Однако Лев Сапега, сидя в передовой карете, взглянул на кружившее в небе воронье и ощутил в груди недоброе. Погода была ясная, небо отчетливо синее, купола церквей слепили глаза позолотой, но черные лохмотья воронья нехорошо встревожили душу канцлера Великого княжества Литовского. Он, впрочем, подавил в себе это чувство, поправил опоясывавшую его богатую перевязь, горделиво откинулся на подушки и улыбнулся. Улыбками цвели и сидящие в кативших следом каретах кастелян варшавский Станислав Варшидский и писарь Великого княжества Литовского Илья Пелгржимовский. Однако ежели Илья Пелгржимовский, со свойственным ему жизнелюбием, улыбался вполне искренне, а Станислав Варшидский только демонстрировал известную польскую галантность, то приветливая фигура на губах Льва Сапеги была не чем иным, как непременной частью посольского костюма. Мысли канцлера были предельно сосредоточены, а глаза остры. Он подмечал и запоминал то, что многим показалось бы вовсе не имеющим никакого значения ни для него, канцлера и главы посольства, ни для выполняемой им миссии.

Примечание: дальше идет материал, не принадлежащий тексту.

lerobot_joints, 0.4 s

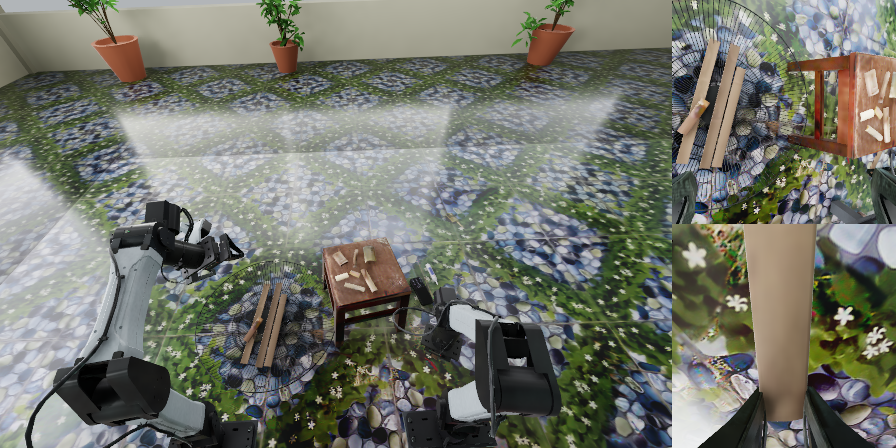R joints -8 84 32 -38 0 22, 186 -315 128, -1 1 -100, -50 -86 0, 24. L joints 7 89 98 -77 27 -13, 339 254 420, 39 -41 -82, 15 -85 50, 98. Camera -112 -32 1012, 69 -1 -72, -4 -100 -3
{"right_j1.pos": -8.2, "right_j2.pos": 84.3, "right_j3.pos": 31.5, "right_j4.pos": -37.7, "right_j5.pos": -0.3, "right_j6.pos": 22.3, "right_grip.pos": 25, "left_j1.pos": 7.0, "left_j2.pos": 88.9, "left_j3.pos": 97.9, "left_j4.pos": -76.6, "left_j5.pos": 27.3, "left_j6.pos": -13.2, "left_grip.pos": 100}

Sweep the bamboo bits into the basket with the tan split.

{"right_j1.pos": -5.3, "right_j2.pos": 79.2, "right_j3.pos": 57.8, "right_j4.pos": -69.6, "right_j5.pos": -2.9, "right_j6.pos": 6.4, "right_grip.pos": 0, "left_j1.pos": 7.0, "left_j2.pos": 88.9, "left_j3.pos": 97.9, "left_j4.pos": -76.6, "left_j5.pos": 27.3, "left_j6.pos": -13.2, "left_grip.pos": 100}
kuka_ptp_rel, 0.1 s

Исподволь он приглядывался к москвичам и с неудовольствием отмечал, что лица их сыты, а одет московский люд добро. Приметил он и нарядный вид церквей, раскрашенных и вызолоченных ярко и празднично, как того и требовал православный обычай. На многих улицах увидел Сапега начатые строительством дома, белевшие свежеошкуренным деревом, и вовсе с растущей тревогой отметил бодрый и радостный вид сопровождавших посольский поезд московских дворян.
Он ждал другого.
Опытный политик, Сапега оценил действия царя Бориса, унизившего и ниспровергшего Бельского — о казни воеводы Богдана Сапега знал все — и вместе с тем открыто не озлобившего и не восстановившего против себя московскую знать. И еще с горечью подумал канцлер, что вести в наступательном духе переговоры в городе, где так много радостных лиц и так явны следы благоденствия, дело далеко не простое. Его бы гораздо больше устроило, ежели бы посольство встретили толпы озлобленного, нищего народа и запустевшие улицы. Лев Сапега не раз бывал в Москве и мог с уверенностью сказать, что в столице государства Российского ныне многое свидетельствует о ее преуспеянии. Улыбка канцлера несколько поблекла, но он продолжал улыбаться.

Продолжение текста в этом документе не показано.